At that instant, something else caught the sun and I grabbed her left hand. There on her third finger was a gold ring set with the largest emerald I’d ever seen outside of Fitch’s Jewelers in Raleigh.

“Wisconsin?” I asked.

She blushed. “We’re flying out to meet his parents and spend Christmas there.”

“When’s the wedding?”

“We haven’t set a date yet, but probably in the spring.”

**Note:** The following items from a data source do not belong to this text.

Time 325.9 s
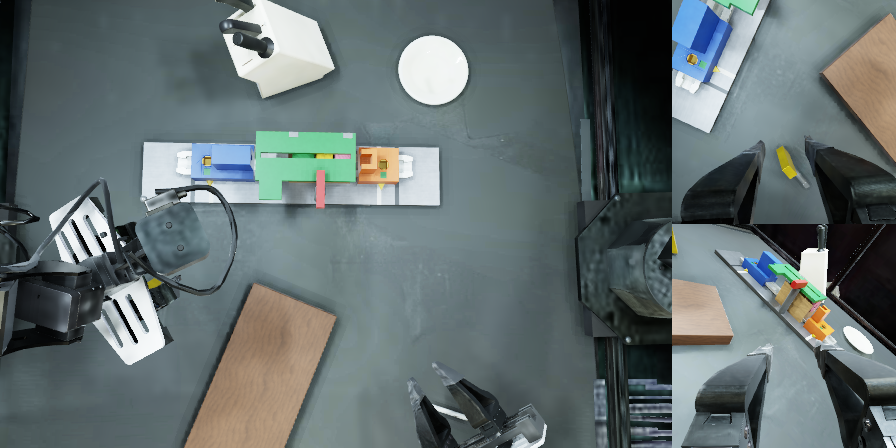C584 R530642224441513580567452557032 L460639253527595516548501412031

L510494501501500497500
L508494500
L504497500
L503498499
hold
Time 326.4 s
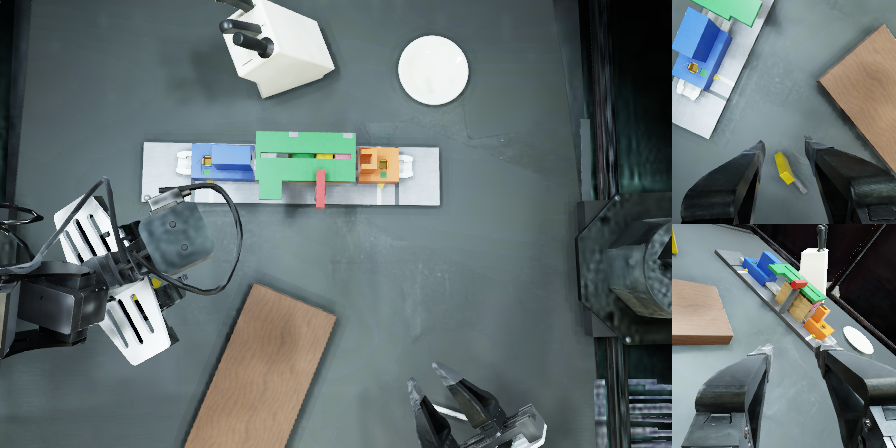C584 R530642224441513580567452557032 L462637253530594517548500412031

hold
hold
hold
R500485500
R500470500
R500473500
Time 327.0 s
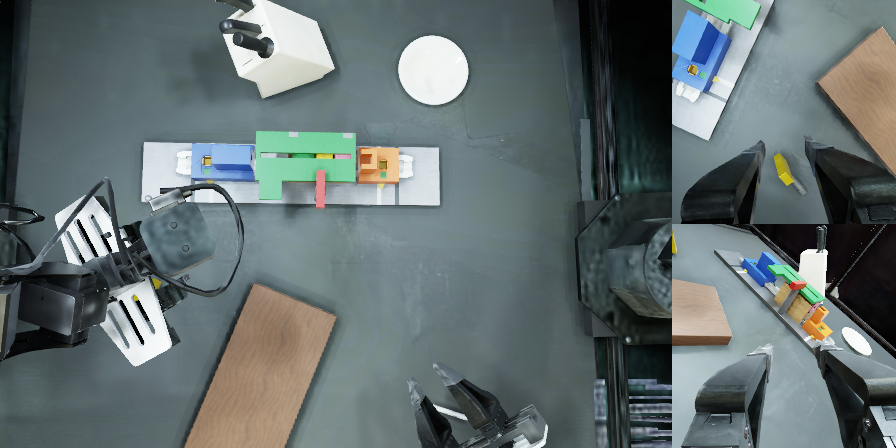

Over sausages and blueberry pancakes—we figured we might as well enjoy our immunity while it lasted—I heard all about Taylor Hamilton Youngblood and how they’d met outside a Senate subcommittee’s chambers, both of them there to lobby for a bill to improve workplace conditions for pink-collar workers. He was Northwestern Law, followed by a fellowship at Harvard’s Kennedy School of Government. More important, he was also tall, good- looking, with skin as dark as hers (the rest of Cyl’s family are so light that she and her favorite uncle used to call themselves the only real Africans in the family), and totally smitten.

“Smitten’s good,” I said, passing the maple syrup.

“Smitten’s great,” she agreed. “I was so envious when you told me about you and Dwight. I thought it was never going to happen to me again, and then three weeks ago, bang!”

It had been a hard year for Cyl, getting over her doomed affair with a married minister.

“You were wasted here in Colleton County,” I said. “You’re meant for bigger things.”

“You think?” But a shadow had fallen over her lovely face. “Do you ever see Ralph and the children?”

“Occasionally. He’s always going to be a little in love with you. Oddly enough, though, I get the impression that things are better between him and his wife these days. She’ll need crutches the rest of her life, but she can drive again and she seems to have undergone something of a sea change since the wreck. She’s not as hostile to whites and Stan says they’re even allowed to watch television now. I gather she’s eased up a lot. Finally realized what she came so close to losing.”

“I hope so.” Her large brown eyes misted over for a moment. “He deserves that.”

By which I knew that she was always going to be a little bit in love with him, too.

Inevitably, talk soon wound around to Tracy Johnson’s death.

“That poor baby!” Cyl exclaimed. “It’s wicked that she had to die, too.”

I told Cyl everything I’d heard. She was appalled to realize that Tracy might have been shot while talking to her killer and could have had a split second’s awareness that she was going to die.

“Did y’all keep in touch?” I asked. “Do you know if she was seeing someone?”

“Sorry. We weren’t close at all. Never did the girl-talk thing. I didn’t even know the adoption had gone through till you told me, remember? She and I joined Doug’s staff about the same time and I think she resented it when I got to lead some big cases while she was still sitting second chair. I had the feeling that she thought it was a matter of reverse discrimination, not because I might have been more competent than she.”

I laughed and speared a stray blueberry with a tine of my fork. “Certainly not more modest.”